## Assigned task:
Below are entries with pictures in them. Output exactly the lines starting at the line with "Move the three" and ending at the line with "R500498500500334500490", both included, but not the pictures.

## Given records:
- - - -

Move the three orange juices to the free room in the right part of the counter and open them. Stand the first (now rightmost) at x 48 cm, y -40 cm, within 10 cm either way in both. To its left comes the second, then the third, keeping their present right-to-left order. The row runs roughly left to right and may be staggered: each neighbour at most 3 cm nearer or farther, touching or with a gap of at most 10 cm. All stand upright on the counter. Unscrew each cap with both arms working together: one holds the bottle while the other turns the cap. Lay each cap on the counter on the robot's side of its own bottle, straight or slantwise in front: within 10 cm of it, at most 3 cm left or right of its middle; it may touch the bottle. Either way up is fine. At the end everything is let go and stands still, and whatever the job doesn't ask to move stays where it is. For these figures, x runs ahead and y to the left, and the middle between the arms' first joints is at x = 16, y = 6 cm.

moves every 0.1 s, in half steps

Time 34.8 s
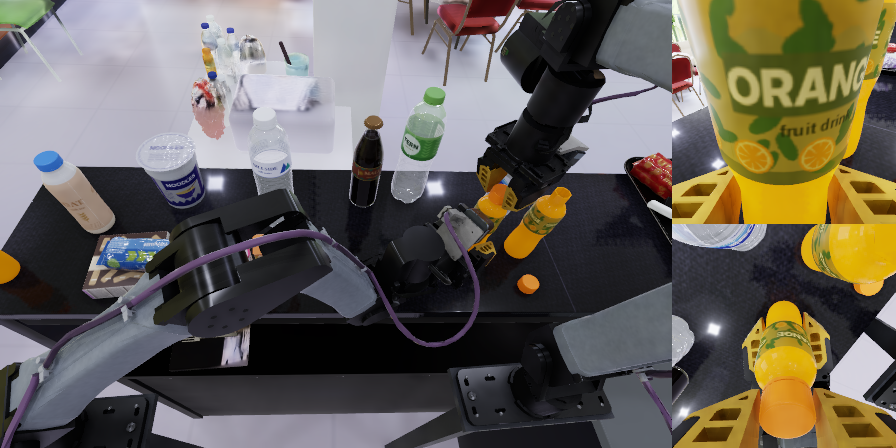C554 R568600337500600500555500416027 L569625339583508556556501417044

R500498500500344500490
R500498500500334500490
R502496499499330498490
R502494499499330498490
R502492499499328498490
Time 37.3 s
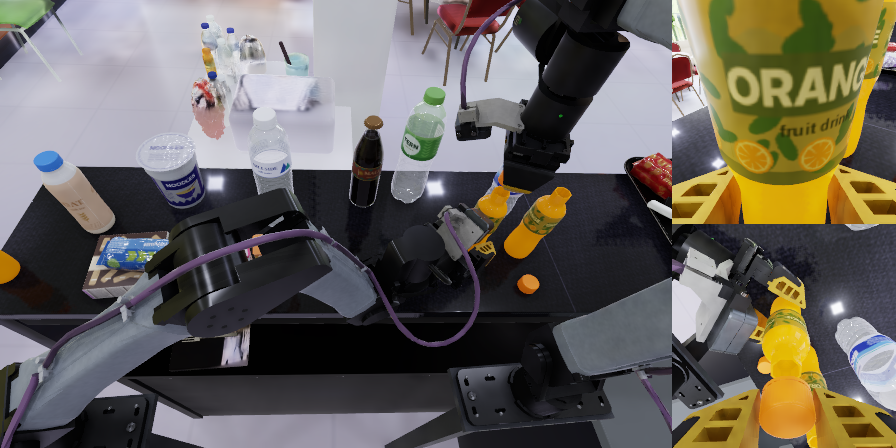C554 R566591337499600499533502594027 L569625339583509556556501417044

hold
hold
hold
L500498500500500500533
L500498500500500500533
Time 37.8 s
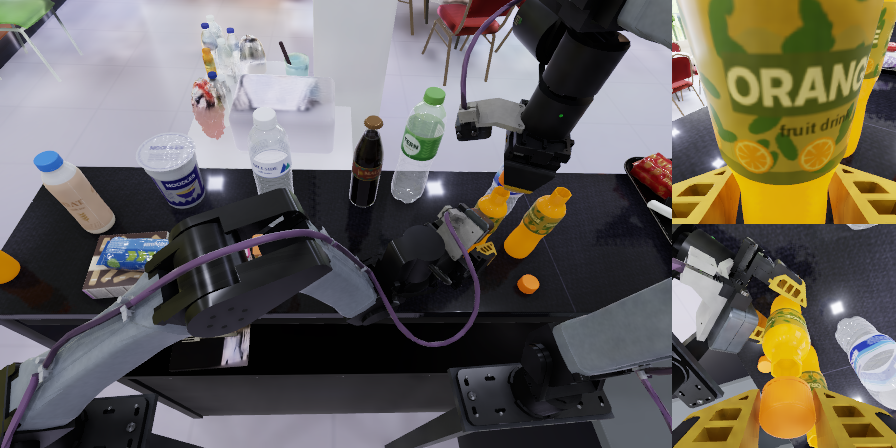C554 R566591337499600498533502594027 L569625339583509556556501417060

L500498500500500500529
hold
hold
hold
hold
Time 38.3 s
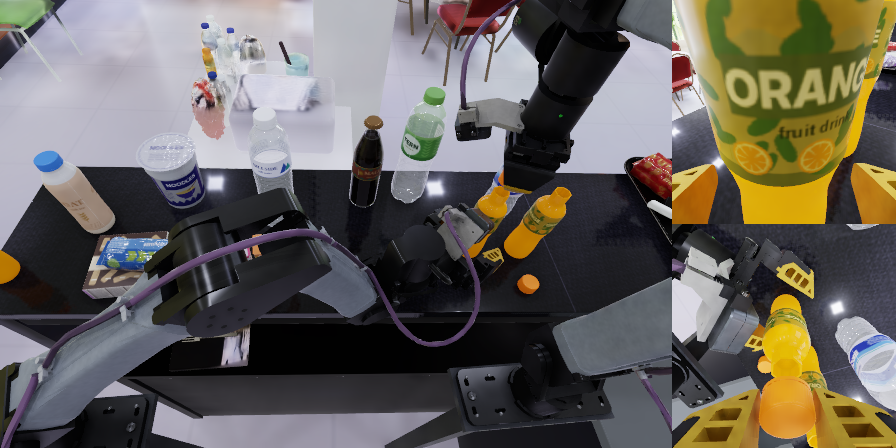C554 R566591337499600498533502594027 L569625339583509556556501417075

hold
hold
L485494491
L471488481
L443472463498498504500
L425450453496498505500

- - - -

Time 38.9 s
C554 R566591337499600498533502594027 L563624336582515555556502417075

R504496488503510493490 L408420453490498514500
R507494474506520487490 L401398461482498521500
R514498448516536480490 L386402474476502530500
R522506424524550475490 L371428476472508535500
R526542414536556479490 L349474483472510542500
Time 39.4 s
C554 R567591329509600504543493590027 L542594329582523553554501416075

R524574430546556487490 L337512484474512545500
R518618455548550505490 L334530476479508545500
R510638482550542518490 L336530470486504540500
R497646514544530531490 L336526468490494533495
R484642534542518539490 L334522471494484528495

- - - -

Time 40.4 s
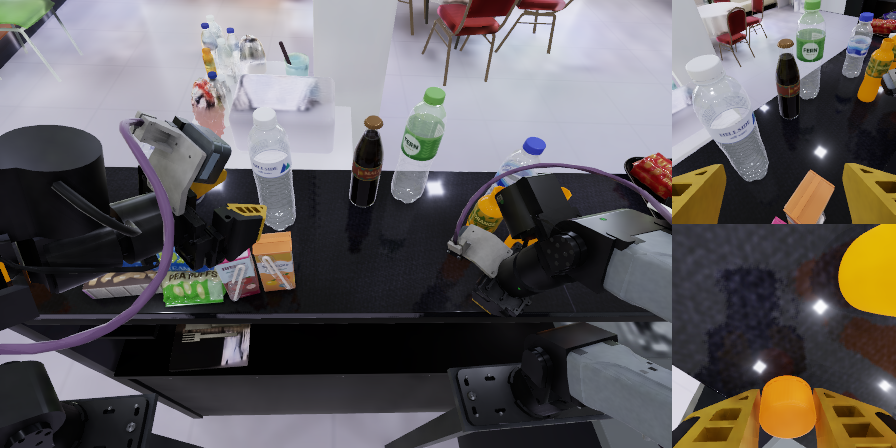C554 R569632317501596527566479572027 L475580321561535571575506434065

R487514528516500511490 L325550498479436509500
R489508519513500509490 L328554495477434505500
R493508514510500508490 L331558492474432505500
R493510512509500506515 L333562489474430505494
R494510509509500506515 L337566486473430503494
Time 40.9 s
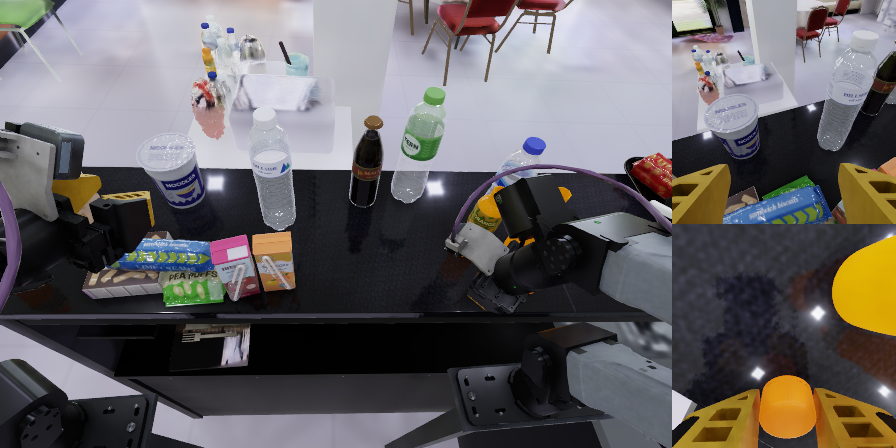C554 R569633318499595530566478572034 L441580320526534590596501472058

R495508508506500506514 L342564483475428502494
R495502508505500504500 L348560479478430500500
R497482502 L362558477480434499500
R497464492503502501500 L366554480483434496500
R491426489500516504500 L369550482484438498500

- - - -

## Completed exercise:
Move the three orange juices to the free room in the right part of the counter and open them. Stand the first (now rightmost) at x 48 cm, y -40 cm, within 10 cm either way in both. To its left comes the second, then the third, keeping their present right-to-left order. The row runs roughly left to right and may be staggered: each neighbour at most 3 cm nearer or farther, touching or with a gap of at most 10 cm. All stand upright on the counter. Unscrew each cap with both arms working together: one holds the bottle while the other turns the cap. Lay each cap on the counter on the robot's side of its own bottle, straight or slantwise in front: within 10 cm of it, at most 3 cm left or right of its middle; it may touch the bottle. Either way up is fine. At the end everything is let go and stands still, and whatever the job doesn't ask to move stays where it is. For these figures, x runs ahead and y to the left, and the middle between the arms' first joints is at x = 16, y = 6 cm.

moves every 0.1 s, in half steps

Time 34.8 s
C554 R568600337500600500555500416027 L569625339583508556556501417044

R500498500500344500490
R500498500500334500490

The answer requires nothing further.